Technology
|
AI Simulation & Agent Training
|
YC W26
|
Valuation:
Undisclosed

Last Updated:
March 24, 2026

Builds automated simulated worlds for training and evaluating AI agents on complex, long-horizon, multi-tool digital workflows like software engineering, enterprise operations, and knowledge work.
Polymath has publicly released Horizon-SWE, a benchmark simulating an end-to-end software company where agents must plan, code, test, deploy, and monitor software. They've announced automated, human-in-the-loop environment generation and integration with real-world digital tools (Slack, GitHub, Linear, email, browsers). Their public roadmap centers on expanding benchmark coverage across enterprise digital workflows and scaling cloud-native simulation infrastructure.

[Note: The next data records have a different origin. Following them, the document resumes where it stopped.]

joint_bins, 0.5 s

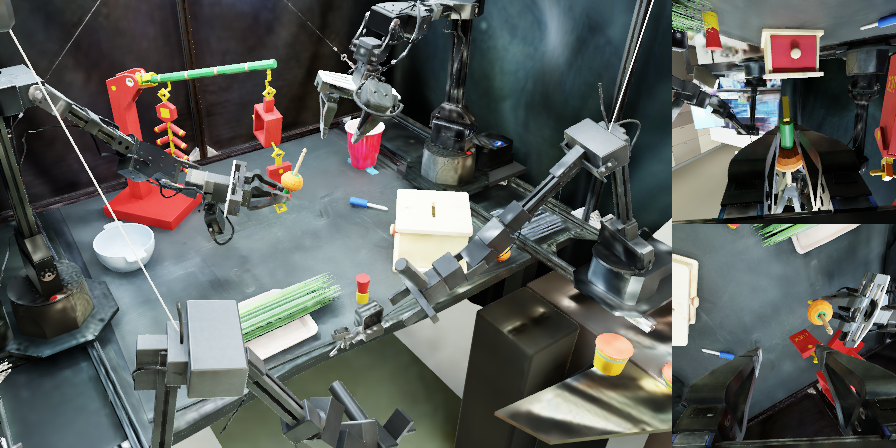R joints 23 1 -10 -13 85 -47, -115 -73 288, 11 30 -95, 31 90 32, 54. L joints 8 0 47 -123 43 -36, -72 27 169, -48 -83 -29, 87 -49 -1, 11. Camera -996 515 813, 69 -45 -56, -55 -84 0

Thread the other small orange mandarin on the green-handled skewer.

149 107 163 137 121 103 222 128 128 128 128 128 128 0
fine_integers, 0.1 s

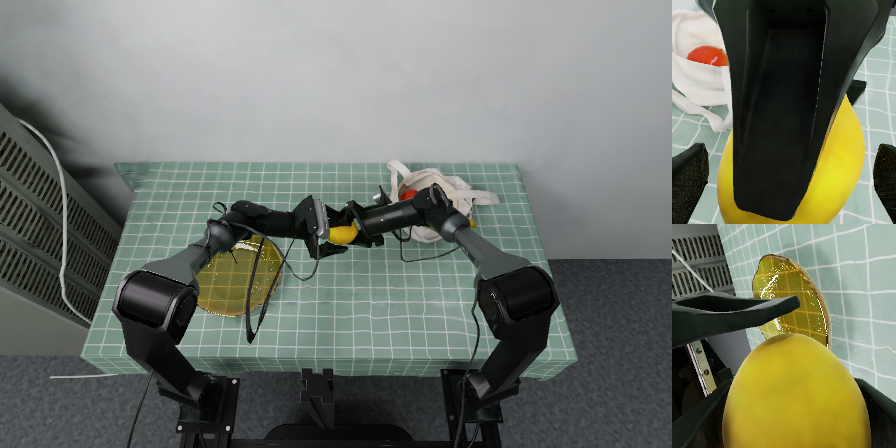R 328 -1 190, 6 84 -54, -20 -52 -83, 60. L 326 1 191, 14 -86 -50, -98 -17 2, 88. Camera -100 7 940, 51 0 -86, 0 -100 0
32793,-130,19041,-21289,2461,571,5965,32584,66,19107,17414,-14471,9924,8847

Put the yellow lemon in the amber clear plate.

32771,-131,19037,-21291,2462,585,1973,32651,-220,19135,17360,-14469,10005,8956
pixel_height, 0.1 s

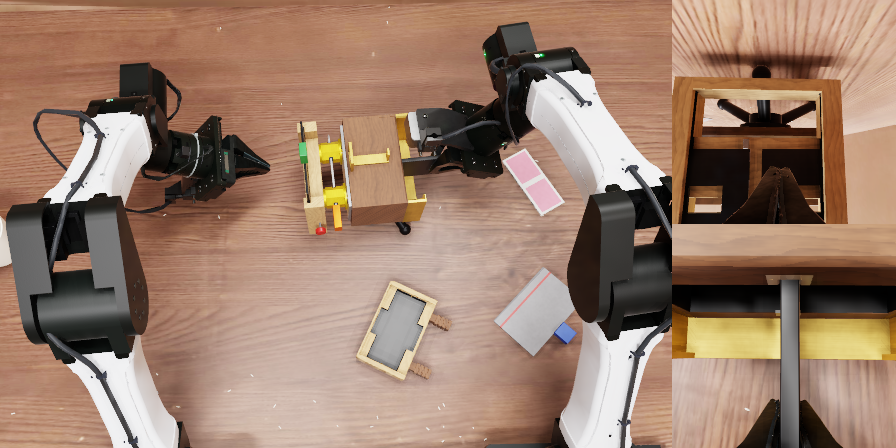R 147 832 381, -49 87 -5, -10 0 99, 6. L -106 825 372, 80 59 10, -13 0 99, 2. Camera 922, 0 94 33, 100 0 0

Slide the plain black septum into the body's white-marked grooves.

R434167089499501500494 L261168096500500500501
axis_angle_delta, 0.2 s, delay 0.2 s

Job postings for Build & DevOps Engineers, Networking Engineers, Data Pipeline Engineers, and Mechanical Designers suggest investment in robotics-adjacent simulation and distributed cloud infrastructure beyond their current digital-workflow focus. GitHub activity and hiring for Founding Research Engineers point toward differentiable simulation and sim-to-real transfer research. Sales hiring (Account Executives) signals imminent enterprise go-to-market motion.
Automated procedural world generation that creates diverse, realistic digital environments for training AI agents without manual scenario authoring.
Instead of humans hand-building every test scenario for AI agents, Polymath's system automatically generates thousands of realistic digital workplaces—complete with tools, data, and tasks—so agents can learn faster and cheaper.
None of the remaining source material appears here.